No one expects politicians to be experts on every subject. Elected officials and agency directors have to make decisions on dozens of complicated issues, many of which lie far outside their areas of expertise. That’s why public discussion and expert opinions have always played key roles in shaping our laws and policies.
Here at PKWARE, we’re deeply involved in the ongoing debate about strong encryption, and whether governments can (or should) require backdoors for encrypted communications and devices. While some politicians have advocated against backdoors, many others in Congress and law enforcement continue to call for measures that would make our data less private and less secure.
At PKWARE’s recent Cyber Wars event in Washington, D.C., the topic of encryption backdoors sparked intense discussion among panelists from the public and private sectors. The consensus was overwhelmingly against the use of backdoors, for the simple reason that any backdoor introduces a fatal flaw in an encryption system. As Merritt Baer, a cybersecurity expert who previously worked in the Department of Homeland Security’s Office of Cybersecurity and Communications, put it, “Things are either end-to-end encrypted, or they’re not.”
Always A Bad Idea
Unfortunately, not everyone in Washington sees things that way. Since replacing James Comey last year, FBI Director Christopher Wray has followed his predecessor’s lead in calling for access that is only possible through the use of backdoors, while saying he does not want backdoors. In his recent comments at an FBI cybersecurity conference, Wray said, “We’re not looking for a ‘back door’—which I understand to mean some type of secret, insecure means of access. What we’re asking for is the ability to access the device once we’ve obtained a warrant from an independent judge, who has said we have probable cause.”

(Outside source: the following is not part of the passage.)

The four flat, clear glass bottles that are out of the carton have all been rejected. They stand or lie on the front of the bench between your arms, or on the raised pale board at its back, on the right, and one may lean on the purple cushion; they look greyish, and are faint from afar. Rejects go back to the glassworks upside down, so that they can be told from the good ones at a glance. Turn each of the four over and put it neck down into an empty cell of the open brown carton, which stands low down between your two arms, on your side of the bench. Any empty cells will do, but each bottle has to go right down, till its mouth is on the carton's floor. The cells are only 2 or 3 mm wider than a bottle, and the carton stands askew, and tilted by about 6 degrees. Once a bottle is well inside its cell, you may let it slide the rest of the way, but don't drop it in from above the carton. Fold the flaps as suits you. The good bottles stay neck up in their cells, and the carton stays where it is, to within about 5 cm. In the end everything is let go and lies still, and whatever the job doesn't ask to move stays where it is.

The problem, of course, is that any method of facilitating third-party access to encrypted data is by definition insecure. Encrypted data is only secure if (a) the data cannot be deciphered without knowledge of the decryption key, and (b) knowledge of the decryption key is restricted to authorized users. Compromise on either of those points defeats the entire purpose of encryption.
In his speech, Director Wray cited an example from 2015, in which several large banks agreed to retain copies of encrypted communications involving bank employees, along with the keys needed to decrypt the data, in order to address concerns raised by the New York State Department of Financial Services. This process is known as key escrow, and it’s a common practice used by employers to ensure their own access to sensitive data, whether the government asks them to do it or not.
Expanding the concept of key escrow to the country at large, however, would create unacceptable risks to privacy and security. Escrowed keys, whether they were associated with encrypted devices or encrypted communication channels, would be highly vulnerable to misuse within the government and to attacks from outside. As one PKWARE expert said at the Cyber Wars conference, “It’s not just a backdoor for law enforcement. It’s a backdoor for everybody.” Corporations and individuals would inevitably find that their encrypted data was being accessed not only for authorized purposes, but also by thieves, spies, and everyone else who managed to hack into the repository of escrowed keys.
The Debate Continues
Twenty-five years ago, the US government tried to implement a backdoor via the Clipper Chip program, which would have used key escrow to compromise encrypted voice and data communications. The initiative never gained traction and was cancelled after a few years, thanks in large part to technology experts who pointed out the system’s inherent weaknesses. This time around, the stakes are higher, and the debate is even more important. As long as the discussion goes on, PKWARE will continue to raise awareness of the dangers of backdoors and the benefits that strong encryption provides for individuals, businesses, and the government itself.